I’ve been thinking a lot about plot recently, trying to gain some insights into why it is that outlines so far haven’t worked for me. It ought to be simple enough to write down what happens, right? And then the meaning hangs on that. If I get to know the characters better as I go along, that shouldn’t change what happens, right?

Wrong, apparently. I need to go deeply into the characters before the story hangs together, and to do that, I have to find out what they do in the story. Very circular. So that’s how I’ve been writing, in a circular fashion, in a process that bears a passing resemblance to Ingermanson’s “snowflake” outline, only more random. It’s time consuming but produces good results, so I’m not complaining too much. But why does it work that way? What is it that more conventional outlines leave out?

The answer, it appears, is meaning.

I don’t mean meaning as in that theme-and-symbol stuff that kill so many readers in high school. But everything that happens has significance to the characters, and it goes far beyond just what happens next, which is what the basic plot is about. It’s the string of events that make up the story. Most stories are also influenced by another layer, the details of how it happens — the complications and setbacks that turn a string of events into a more dramatic structure.

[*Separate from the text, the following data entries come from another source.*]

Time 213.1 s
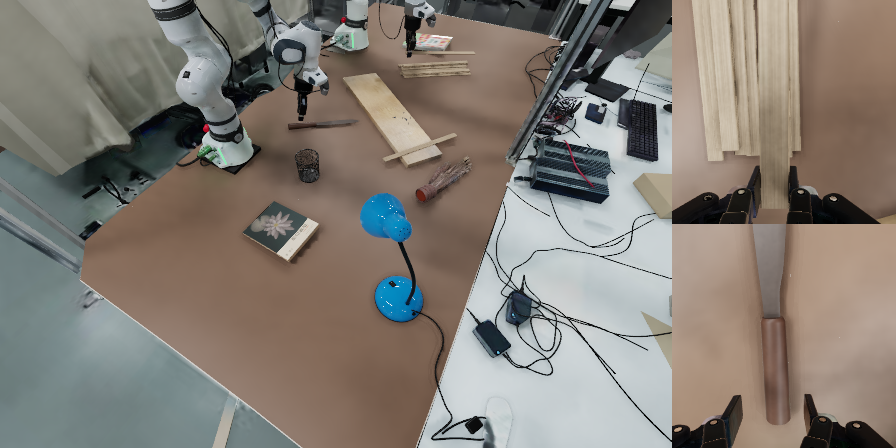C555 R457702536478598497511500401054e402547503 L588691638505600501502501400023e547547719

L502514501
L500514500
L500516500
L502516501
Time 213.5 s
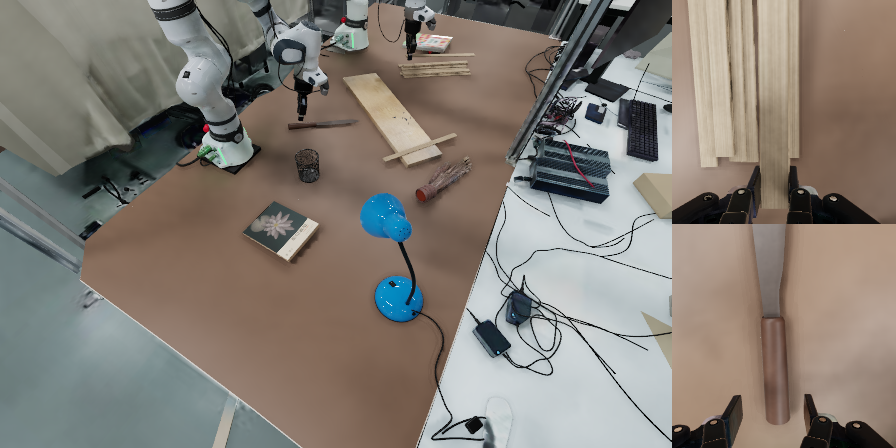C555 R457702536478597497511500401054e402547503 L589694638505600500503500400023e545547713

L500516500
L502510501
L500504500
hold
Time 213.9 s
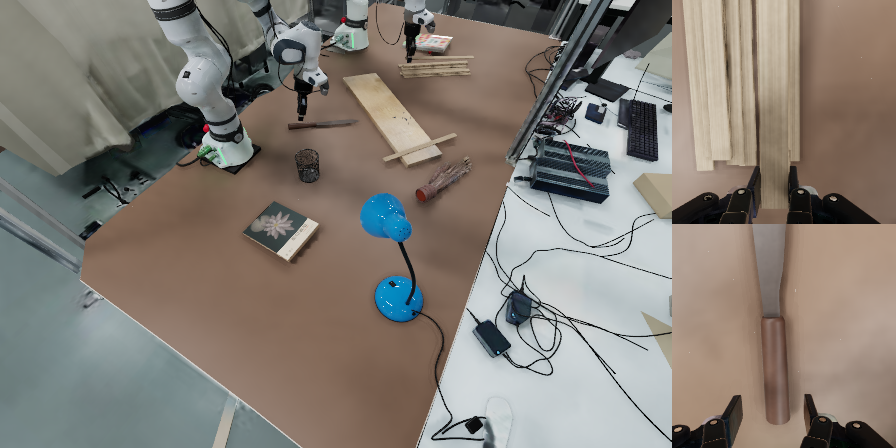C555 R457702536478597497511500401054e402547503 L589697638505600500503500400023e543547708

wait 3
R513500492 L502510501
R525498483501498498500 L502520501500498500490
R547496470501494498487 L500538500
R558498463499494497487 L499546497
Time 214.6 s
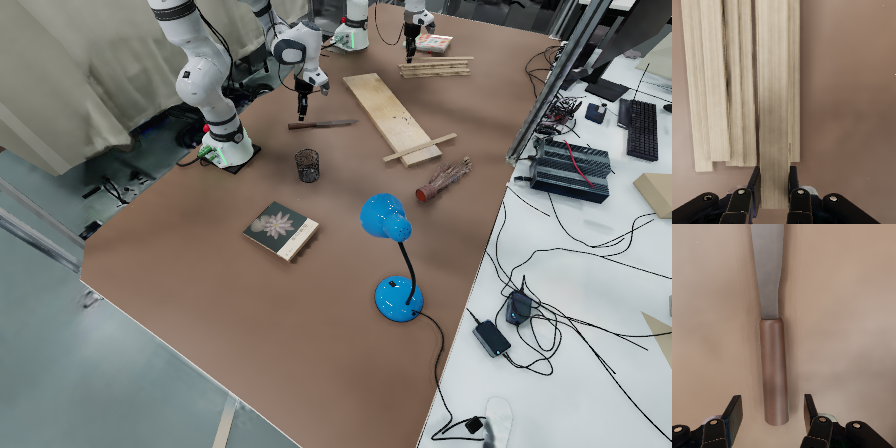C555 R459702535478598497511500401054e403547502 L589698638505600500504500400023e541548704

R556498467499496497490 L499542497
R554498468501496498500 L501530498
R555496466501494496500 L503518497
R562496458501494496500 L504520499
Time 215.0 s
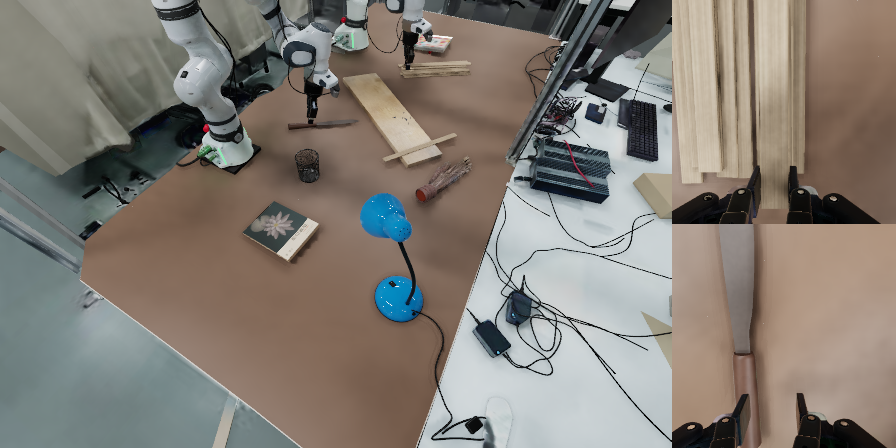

Even the most plot-oriented stories don’t operate well at this level. Romances, thrillers, mysteries tend to be straightforward, but if they don’t go beyond the what and the how, they seem like shadow plays. For the characters to have real depth, the story has to get into why it happens — the motivation. And that’s when things start to change, because motivation can go deep. The deeper it goes, the better the story — but also, the more complicated the situation becomes. Characters with motivation want things, and they react to things, and that means what happens in the story changes them. This is good. This is what makes a character arc. But that also means that the character I’ve developed sometimes won’t do the thing I had planned in the plot. It would be out of character.

So the character acts and changes things, and those things change the character. Not just the MC, though. This is true for every single character in the story.

Relationships are changing. Dynamics are changing.

And that’s where another aspect comes in. The events mean something to the characters. The fact that one of my MC’s has an ex-boyfriend who is closeted, so their relationship was never public, so they can’t have a real breakup without giving the relationship away, isn’t just background accounting for why Nicky’s single at the moment. It’s not even just baggage. It causes unexpected complications in what seem like simple events. If Nicky doesn’t go to a certain event because he doesn’t want to run into the ex, reporters will notice. If he sucks it up and goes, the new guy in his life is jealous. The event’s the same as it was in the original outline, but all the context has changed.

And it occurred to me that for the kind of fiction I write, the entire story is taking place at this level. The events don’t really matter. They’re just a stage for the emotional interaction to take place on.

So it isn’t that the outline isn’t working. It just isn’t telling me what I need to know.

Anybody have thoughts on this? Ideas? Does it fit in with your own observations? Am I way off base here?